By Bonnie-Jeanne MacDonald (Independent), Richard J. Morrison (Independent), Marvin Avery (Human Resources and Skills Development), Lars Osberg (Dalhousie University)
This paper examines the importance of pensions (employment and social security), taxes and government transfers for alternative retirement savings drawdown strategies, based on Canadian evidence. Using as examples single elderly Canadians at the 10th, median and 90th percentiles of the income distribution, we use a lifetime utility framework to evaluate an illustrative set of six popular drawdown strategies. Our longitudinal dynamic micro-simulation model for Canada incorporates risk aversion, stochastic markets, stochastic mortality and the interactions among sources of retirement income within the complex Canadian tax and social benefit system, enabling us to rank six commonly advocated drawdown strategies and to ask whether incorporating pensions, taxes and transfers alters those rankings.

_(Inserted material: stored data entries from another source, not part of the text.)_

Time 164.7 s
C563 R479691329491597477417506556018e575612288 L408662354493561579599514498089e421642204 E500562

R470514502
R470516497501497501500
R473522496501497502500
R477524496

Our primary finding is that consideration of pensions, taxes and transfers does often alter the rankings of drawdown strategies for retirement savings. Notably, and contrary to nearly all the research on this topic, annuitization is not always the best strategy once pensions, taxes and government transfers are modeled. Second, including consideration of pensions, taxes and transfers differentially alters the ranking of drawdown strategies – the effects are not uniform between males and females, across people at different points in the income distribution, and at different levels of risk aversion. Last, the drawdown strategy choice can be very important to the retirement financial welfare of some seniors, and nearly inconsequential for others – an issue ignored when only the drawdown of savings alone is considered.
Our findings show the importance of treating the evaluation of alternative drawdown strategies as a comprehensive and integrated problem by including all sources of income – including pensions, taxes and government transfers. Using restricted measures risks leading to simplistic, and possibly misleading, conclusions.